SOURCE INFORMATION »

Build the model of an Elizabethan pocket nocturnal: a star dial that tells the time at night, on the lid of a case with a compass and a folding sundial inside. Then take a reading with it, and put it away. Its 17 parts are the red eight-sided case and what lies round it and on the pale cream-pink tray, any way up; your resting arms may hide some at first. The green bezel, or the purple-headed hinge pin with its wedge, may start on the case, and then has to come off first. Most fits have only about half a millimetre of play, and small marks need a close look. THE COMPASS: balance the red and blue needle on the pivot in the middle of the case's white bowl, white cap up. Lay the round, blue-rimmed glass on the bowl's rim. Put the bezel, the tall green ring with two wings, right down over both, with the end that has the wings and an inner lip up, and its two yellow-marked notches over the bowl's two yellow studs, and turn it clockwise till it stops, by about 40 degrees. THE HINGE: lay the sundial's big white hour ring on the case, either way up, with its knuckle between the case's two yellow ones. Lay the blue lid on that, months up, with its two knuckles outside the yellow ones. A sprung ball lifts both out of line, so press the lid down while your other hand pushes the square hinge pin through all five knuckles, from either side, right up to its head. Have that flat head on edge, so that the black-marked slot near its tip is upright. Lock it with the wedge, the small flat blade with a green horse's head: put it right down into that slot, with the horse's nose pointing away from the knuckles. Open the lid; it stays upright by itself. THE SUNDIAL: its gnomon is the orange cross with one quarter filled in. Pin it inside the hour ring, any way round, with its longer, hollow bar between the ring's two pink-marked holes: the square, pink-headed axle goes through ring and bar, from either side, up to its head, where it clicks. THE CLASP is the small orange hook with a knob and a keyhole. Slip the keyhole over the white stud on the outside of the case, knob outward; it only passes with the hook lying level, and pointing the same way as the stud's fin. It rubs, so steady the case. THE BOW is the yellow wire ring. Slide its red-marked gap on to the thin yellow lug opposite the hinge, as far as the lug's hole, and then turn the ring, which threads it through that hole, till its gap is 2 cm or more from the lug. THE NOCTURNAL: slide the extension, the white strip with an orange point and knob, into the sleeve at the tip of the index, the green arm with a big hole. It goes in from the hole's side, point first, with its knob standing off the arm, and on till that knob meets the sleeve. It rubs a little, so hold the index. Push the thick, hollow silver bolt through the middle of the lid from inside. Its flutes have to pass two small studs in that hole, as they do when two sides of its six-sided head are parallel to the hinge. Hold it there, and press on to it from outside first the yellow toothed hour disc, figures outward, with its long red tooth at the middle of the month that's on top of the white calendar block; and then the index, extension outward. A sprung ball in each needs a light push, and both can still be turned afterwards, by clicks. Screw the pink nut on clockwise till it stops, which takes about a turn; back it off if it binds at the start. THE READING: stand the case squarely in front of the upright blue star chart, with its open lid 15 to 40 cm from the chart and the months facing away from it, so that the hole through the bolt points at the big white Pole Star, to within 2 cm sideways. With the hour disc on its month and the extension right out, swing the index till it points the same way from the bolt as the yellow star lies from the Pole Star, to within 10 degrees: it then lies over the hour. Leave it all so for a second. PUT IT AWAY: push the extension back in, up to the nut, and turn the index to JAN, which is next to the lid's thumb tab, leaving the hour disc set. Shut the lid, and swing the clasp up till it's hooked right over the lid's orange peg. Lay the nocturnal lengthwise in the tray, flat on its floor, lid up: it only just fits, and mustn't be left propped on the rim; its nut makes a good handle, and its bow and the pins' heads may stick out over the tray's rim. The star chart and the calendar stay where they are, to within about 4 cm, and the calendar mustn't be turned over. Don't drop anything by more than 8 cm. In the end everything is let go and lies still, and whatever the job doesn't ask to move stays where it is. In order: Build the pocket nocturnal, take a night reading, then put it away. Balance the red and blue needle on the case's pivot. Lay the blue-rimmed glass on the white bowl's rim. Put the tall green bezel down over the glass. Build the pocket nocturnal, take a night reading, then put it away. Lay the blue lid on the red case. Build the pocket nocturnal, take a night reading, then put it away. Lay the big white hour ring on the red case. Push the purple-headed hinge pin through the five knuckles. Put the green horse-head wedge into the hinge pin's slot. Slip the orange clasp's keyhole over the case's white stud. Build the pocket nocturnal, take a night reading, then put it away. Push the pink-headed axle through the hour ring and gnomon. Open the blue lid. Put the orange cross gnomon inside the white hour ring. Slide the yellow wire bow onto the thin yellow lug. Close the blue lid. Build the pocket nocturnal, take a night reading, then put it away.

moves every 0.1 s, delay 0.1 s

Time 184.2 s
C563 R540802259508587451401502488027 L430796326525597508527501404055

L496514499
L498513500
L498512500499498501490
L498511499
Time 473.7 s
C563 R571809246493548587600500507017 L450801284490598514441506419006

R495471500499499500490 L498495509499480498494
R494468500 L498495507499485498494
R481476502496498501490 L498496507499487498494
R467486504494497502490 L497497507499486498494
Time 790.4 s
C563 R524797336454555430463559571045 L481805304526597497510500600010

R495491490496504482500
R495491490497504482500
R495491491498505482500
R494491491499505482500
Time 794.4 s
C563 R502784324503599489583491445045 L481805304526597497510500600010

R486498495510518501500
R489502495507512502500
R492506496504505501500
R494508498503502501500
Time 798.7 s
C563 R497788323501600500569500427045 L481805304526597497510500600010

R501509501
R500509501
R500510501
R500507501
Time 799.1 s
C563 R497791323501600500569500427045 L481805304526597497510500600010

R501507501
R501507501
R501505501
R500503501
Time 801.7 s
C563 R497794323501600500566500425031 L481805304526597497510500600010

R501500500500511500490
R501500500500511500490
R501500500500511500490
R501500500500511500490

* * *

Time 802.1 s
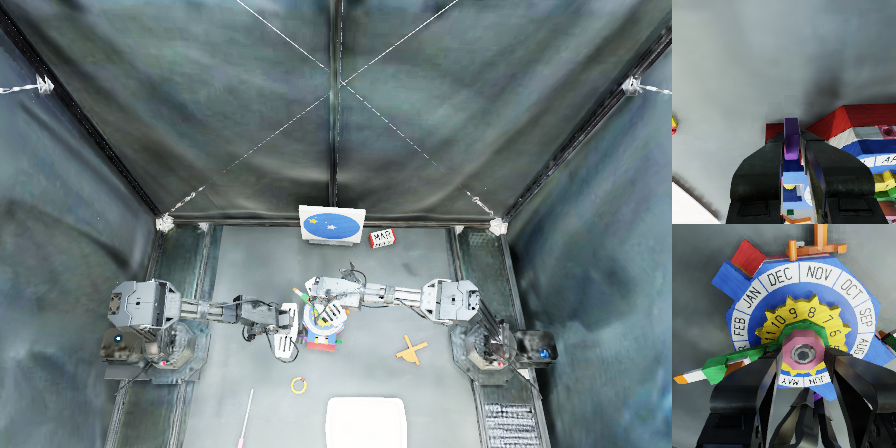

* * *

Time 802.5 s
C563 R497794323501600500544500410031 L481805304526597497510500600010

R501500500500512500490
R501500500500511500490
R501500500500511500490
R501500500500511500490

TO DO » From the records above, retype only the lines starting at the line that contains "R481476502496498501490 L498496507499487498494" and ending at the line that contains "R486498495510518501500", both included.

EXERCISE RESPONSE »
R481476502496498501490 L498496507499487498494
R467486504494497502490 L497497507499486498494
Time 790.4 s
C563 R524797336454555430463559571045 L481805304526597497510500600010

R495491490496504482500
R495491490497504482500
R495491491498505482500
R494491491499505482500
Time 794.4 s
C563 R502784324503599489583491445045 L481805304526597497510500600010

R486498495510518501500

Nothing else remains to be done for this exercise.